Before you think that this is one of those weird, unstructured, stream-of-consciousness books, let me say, that yes, it is. But that's precisely what I like about it. There are books that are meant to be tight and have a beautiful plot that plays itself out to perfection; this is not it.

This book is unconventional, surprising, slightly snide, but with plenty of hidden gems. Best read tongue in cheek. Don't take it too seriously. Don't even think twice if you want to go "Bah, rubbish" or start laughing at how silly things seem. Go with it. React. Disagree even. Scratch your head if needed. But ponder and you'll realize that there is so much more to Kundera's absurdity.

I can't claim to understand Kundera's intentions but I always find his books thought provoking, challenging, and open to a reader's personal interpretations. This is no different. Hopefully you'll find some significance in Kundera's little festival of insignificance.

There is but one thing certain: the book is short, but it's a lovely journey of a read. Kundera can take me along anytime.

P.S. I swoon at the sight of the Picasso-ish cover. Now I want all the books in this series!

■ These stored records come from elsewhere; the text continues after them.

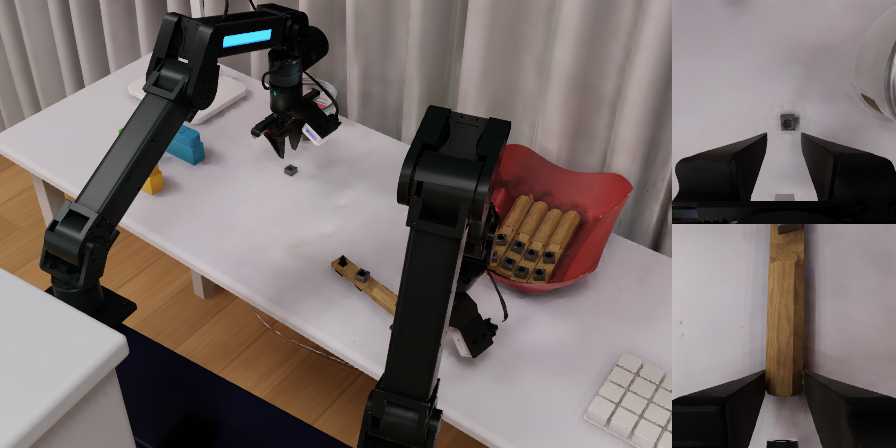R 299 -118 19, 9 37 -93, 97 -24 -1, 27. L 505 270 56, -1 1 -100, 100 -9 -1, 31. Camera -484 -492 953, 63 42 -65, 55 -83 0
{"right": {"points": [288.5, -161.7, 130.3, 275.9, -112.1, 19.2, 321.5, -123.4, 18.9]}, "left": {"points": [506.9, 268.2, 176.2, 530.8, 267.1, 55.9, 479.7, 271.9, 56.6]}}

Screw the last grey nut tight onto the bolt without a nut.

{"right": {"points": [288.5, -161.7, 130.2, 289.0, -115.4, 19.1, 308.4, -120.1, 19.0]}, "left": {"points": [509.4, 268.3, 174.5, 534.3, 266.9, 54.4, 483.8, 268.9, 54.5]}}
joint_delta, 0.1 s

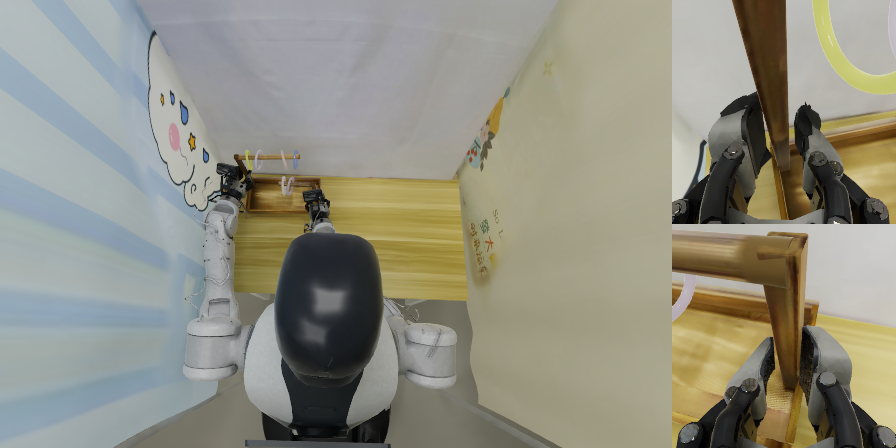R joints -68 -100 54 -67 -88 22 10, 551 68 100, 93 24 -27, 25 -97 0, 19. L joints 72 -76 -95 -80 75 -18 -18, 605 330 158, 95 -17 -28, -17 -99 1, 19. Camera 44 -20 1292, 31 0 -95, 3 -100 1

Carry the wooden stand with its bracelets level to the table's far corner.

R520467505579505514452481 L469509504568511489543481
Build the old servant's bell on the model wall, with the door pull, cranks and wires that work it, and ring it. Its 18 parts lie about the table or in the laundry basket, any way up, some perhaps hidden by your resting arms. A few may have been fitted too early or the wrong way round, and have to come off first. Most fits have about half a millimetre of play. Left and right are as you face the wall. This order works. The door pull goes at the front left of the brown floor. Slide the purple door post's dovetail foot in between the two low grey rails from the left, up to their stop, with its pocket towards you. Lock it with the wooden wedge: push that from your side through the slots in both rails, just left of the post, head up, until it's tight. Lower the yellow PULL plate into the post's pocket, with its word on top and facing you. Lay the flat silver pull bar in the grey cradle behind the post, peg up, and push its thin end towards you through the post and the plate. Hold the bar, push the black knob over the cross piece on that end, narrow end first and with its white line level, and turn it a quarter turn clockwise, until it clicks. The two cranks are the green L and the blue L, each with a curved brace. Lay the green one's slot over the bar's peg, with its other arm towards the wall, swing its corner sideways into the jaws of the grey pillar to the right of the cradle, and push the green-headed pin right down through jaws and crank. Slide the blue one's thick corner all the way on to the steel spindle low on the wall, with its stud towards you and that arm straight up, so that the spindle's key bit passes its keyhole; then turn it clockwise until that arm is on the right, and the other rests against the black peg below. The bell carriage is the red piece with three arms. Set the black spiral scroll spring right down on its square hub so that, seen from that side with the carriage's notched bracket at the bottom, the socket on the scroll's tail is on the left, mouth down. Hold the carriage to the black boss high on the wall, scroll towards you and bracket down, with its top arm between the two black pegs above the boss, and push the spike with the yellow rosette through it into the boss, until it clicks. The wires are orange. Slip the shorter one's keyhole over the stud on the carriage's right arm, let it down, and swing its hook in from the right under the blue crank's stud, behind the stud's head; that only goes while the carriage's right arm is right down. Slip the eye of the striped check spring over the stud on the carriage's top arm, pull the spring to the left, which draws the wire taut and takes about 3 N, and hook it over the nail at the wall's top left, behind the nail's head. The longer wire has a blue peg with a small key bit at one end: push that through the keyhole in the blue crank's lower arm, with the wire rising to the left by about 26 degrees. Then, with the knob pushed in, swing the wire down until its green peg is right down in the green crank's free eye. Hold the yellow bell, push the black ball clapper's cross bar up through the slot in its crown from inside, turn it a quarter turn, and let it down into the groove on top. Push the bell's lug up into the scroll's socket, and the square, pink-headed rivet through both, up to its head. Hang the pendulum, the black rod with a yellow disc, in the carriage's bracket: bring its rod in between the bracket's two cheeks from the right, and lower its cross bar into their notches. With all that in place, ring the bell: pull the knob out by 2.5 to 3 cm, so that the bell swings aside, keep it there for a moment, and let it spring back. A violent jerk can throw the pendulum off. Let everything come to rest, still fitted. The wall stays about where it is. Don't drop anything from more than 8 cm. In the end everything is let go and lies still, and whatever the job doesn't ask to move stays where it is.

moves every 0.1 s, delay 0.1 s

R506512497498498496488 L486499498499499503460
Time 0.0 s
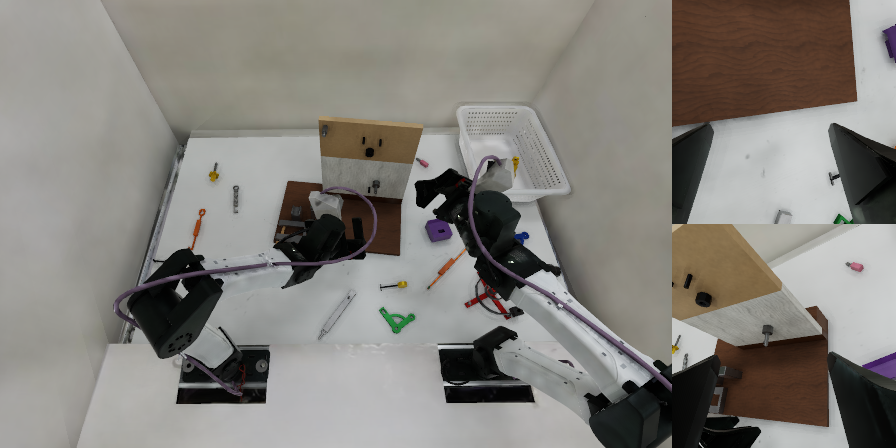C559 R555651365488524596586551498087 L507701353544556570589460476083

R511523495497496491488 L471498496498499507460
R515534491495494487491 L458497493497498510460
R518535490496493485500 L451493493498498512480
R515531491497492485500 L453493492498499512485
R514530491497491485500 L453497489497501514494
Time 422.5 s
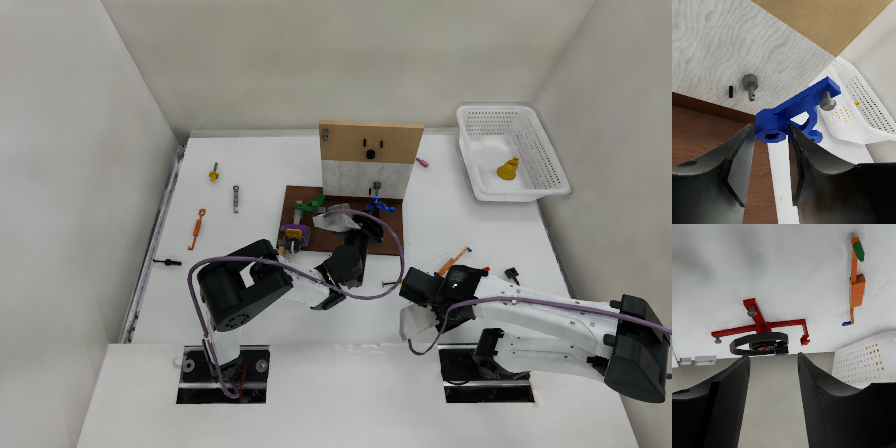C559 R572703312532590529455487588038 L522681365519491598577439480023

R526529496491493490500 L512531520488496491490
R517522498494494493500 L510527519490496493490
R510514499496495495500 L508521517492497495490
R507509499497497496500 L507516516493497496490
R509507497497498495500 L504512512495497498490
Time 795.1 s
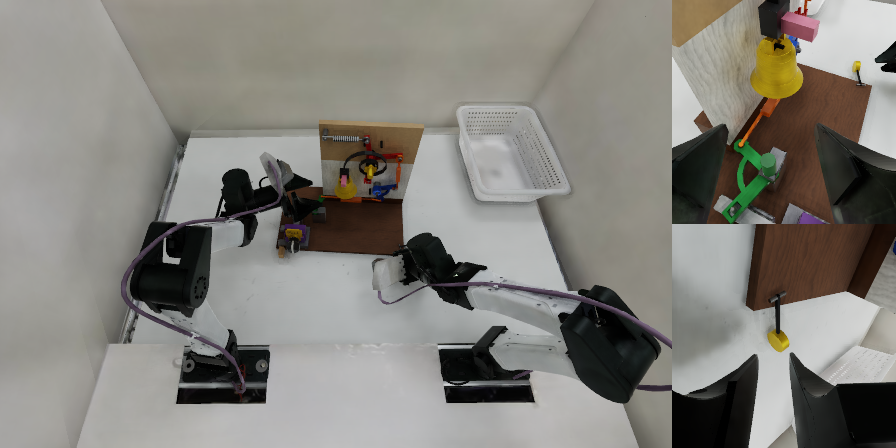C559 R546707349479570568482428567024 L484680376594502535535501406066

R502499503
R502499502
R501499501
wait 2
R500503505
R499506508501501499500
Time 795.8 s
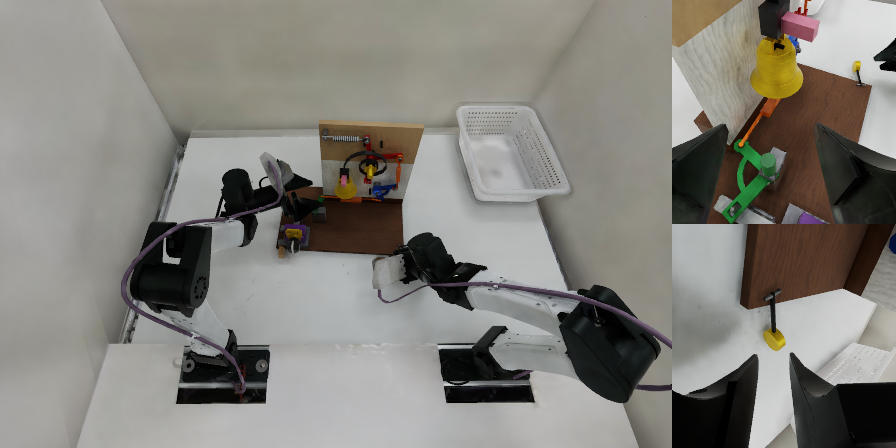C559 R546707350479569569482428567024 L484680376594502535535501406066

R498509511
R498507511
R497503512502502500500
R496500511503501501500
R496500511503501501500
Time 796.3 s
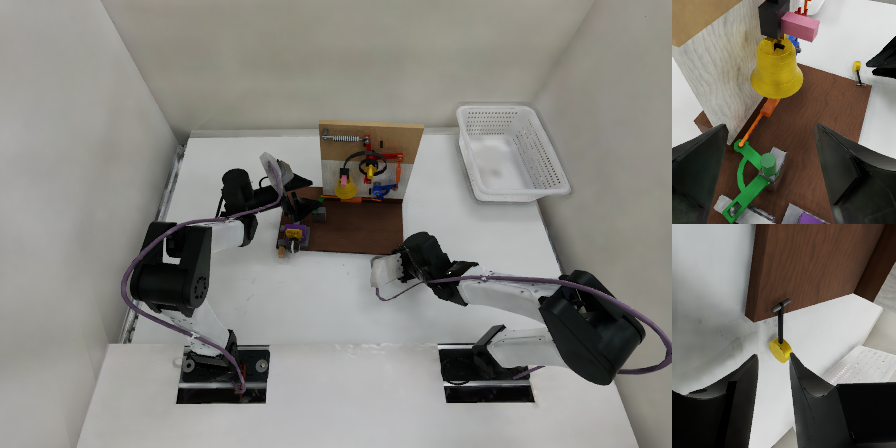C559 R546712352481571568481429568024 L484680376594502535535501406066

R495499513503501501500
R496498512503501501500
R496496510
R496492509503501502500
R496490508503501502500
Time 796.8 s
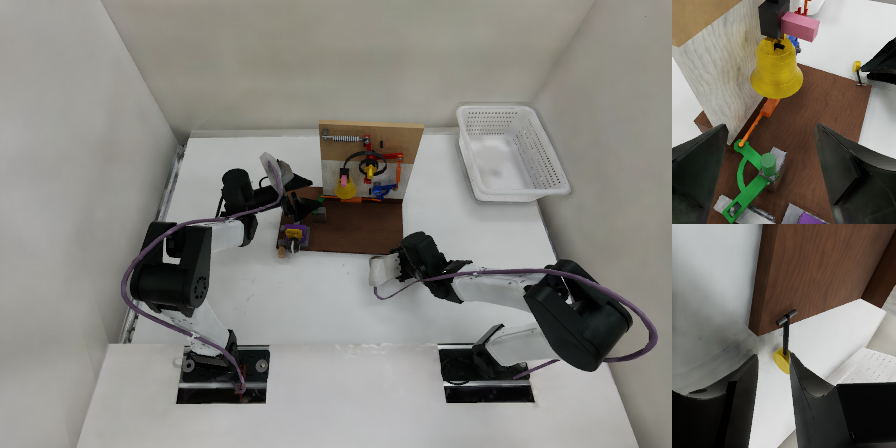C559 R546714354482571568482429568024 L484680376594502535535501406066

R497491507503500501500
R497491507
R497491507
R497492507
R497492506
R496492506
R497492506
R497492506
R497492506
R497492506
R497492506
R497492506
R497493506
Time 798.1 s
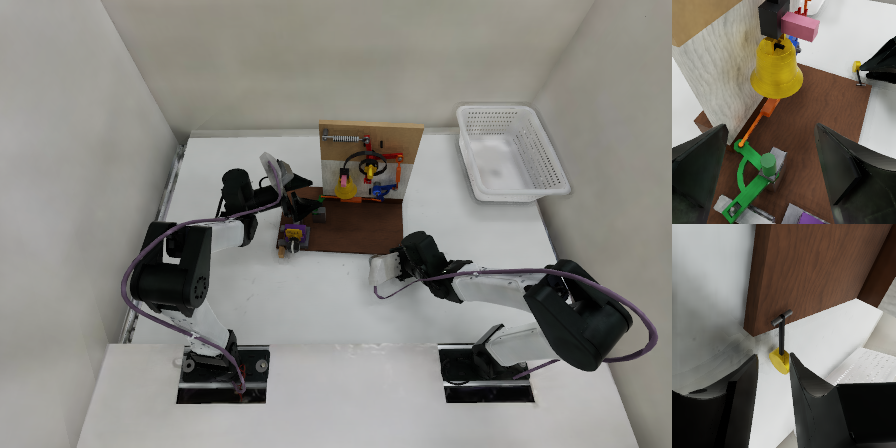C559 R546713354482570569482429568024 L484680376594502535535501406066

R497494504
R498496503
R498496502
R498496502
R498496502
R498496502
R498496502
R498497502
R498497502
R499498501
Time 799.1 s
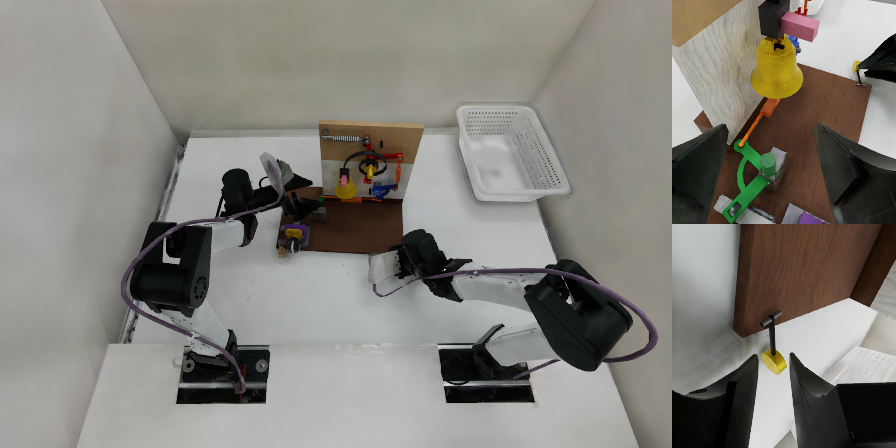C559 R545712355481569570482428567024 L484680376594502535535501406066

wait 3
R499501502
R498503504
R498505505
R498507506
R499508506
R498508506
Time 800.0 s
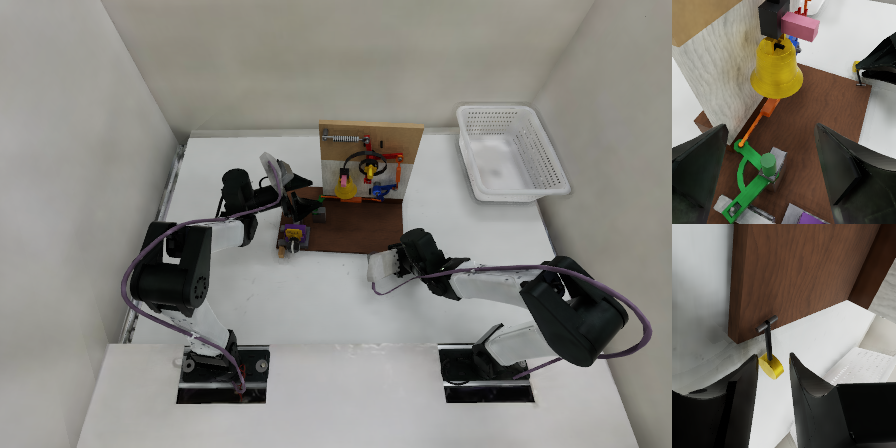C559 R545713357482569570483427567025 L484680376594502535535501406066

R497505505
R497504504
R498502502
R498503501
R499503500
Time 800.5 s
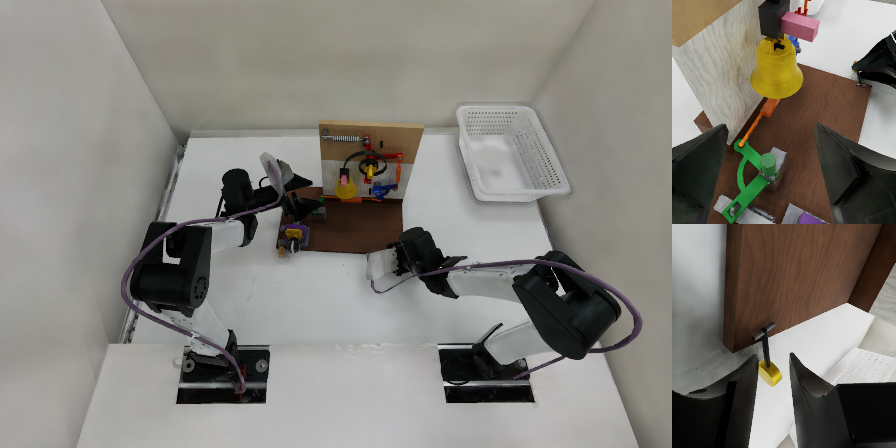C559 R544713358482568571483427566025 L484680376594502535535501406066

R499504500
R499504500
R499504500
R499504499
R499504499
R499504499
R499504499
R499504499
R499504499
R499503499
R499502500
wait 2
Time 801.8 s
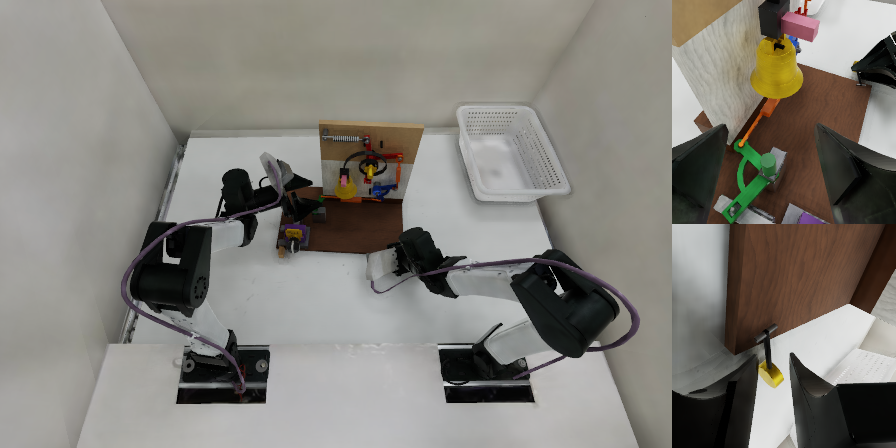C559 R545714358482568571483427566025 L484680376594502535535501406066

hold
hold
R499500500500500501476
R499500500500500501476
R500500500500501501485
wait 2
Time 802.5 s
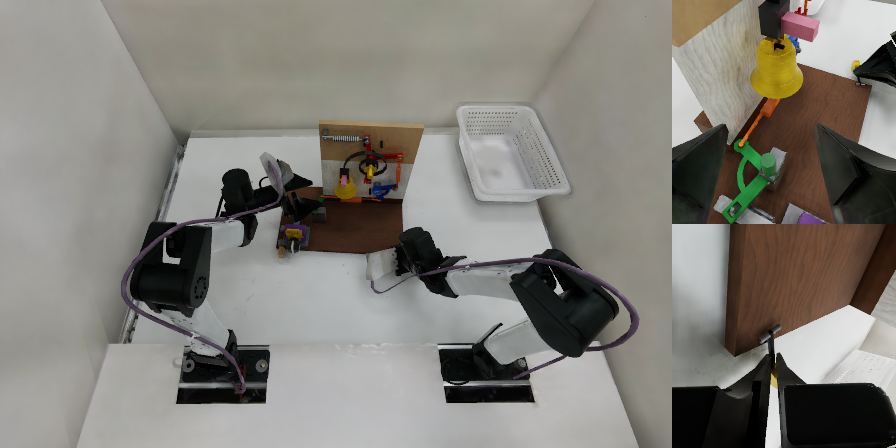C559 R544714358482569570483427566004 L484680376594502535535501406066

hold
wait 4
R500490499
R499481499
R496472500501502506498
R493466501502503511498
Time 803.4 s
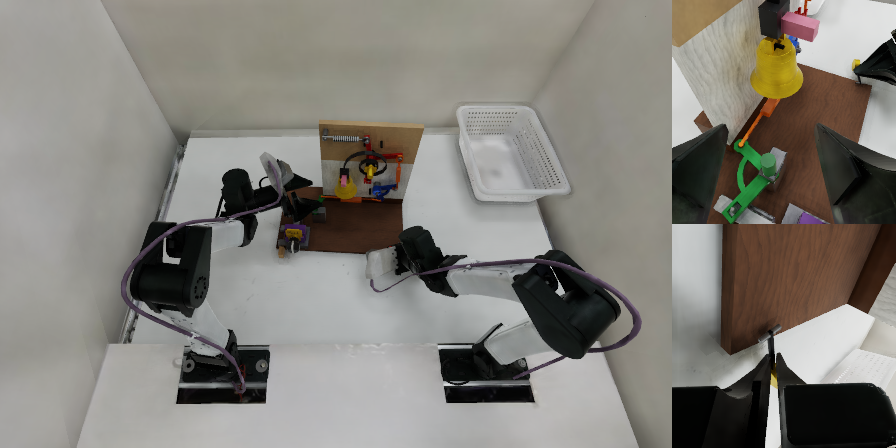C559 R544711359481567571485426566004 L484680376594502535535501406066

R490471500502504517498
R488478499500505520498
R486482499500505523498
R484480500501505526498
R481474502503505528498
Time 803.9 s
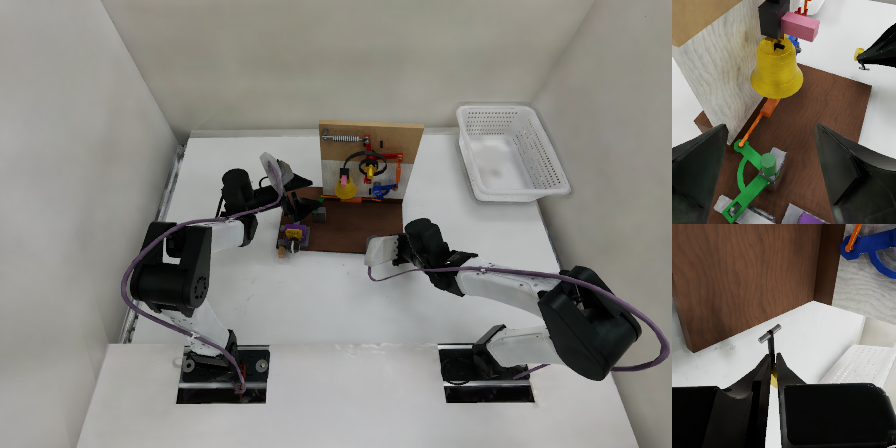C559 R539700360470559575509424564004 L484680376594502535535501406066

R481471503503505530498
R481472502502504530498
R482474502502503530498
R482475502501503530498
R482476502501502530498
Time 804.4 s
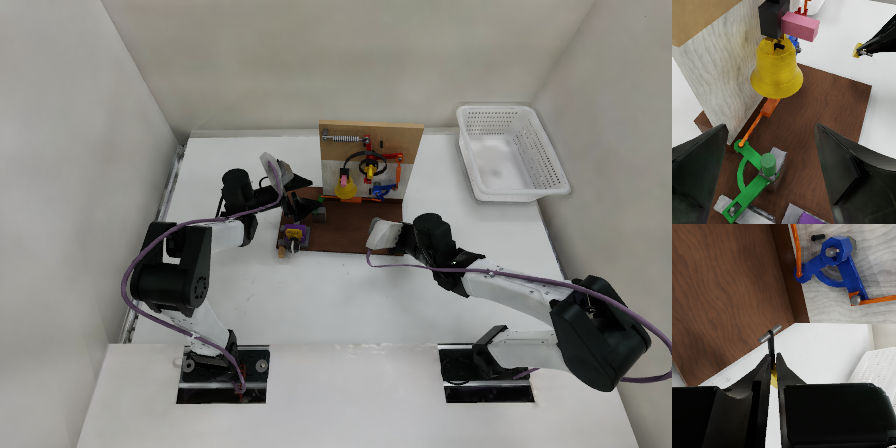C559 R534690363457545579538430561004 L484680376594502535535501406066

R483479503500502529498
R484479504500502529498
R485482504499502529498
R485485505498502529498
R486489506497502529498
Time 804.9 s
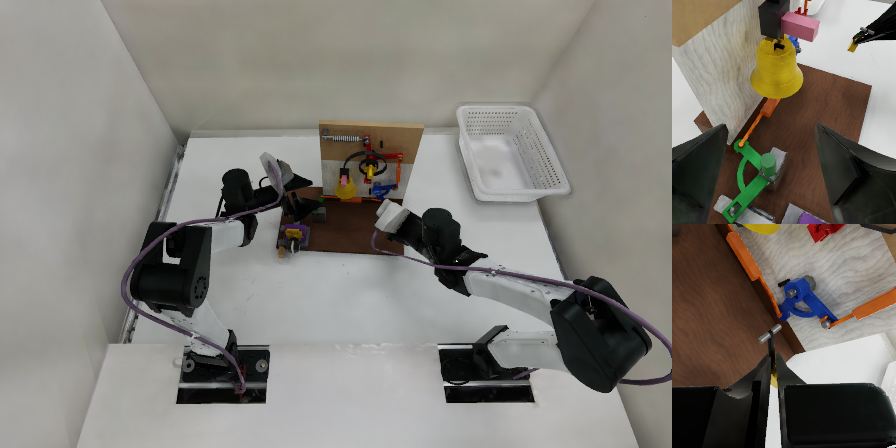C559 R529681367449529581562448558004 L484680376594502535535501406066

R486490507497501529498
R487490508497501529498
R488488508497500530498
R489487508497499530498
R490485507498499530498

Milan KunderaAbout Milan Kundera

The Franco-Czech novelist Milan Kundera was born in Brno and has lived in France, his second homeland, since 1975. He is the author of the novels The Joke, Farewell Waltz, Life Is Elsewhere, The Book of Laughter and Forgetting, The Unbearable Lightness of Being, and Immortality, and the short-story collection Laughable Loves—all originally written in Czech. His most recent novels Slowness, Identity, and Ignorance, as well as his nonfiction works The Art of the Novel, Testaments Betrayed, The Curtain, and Encounter, were originally written in French.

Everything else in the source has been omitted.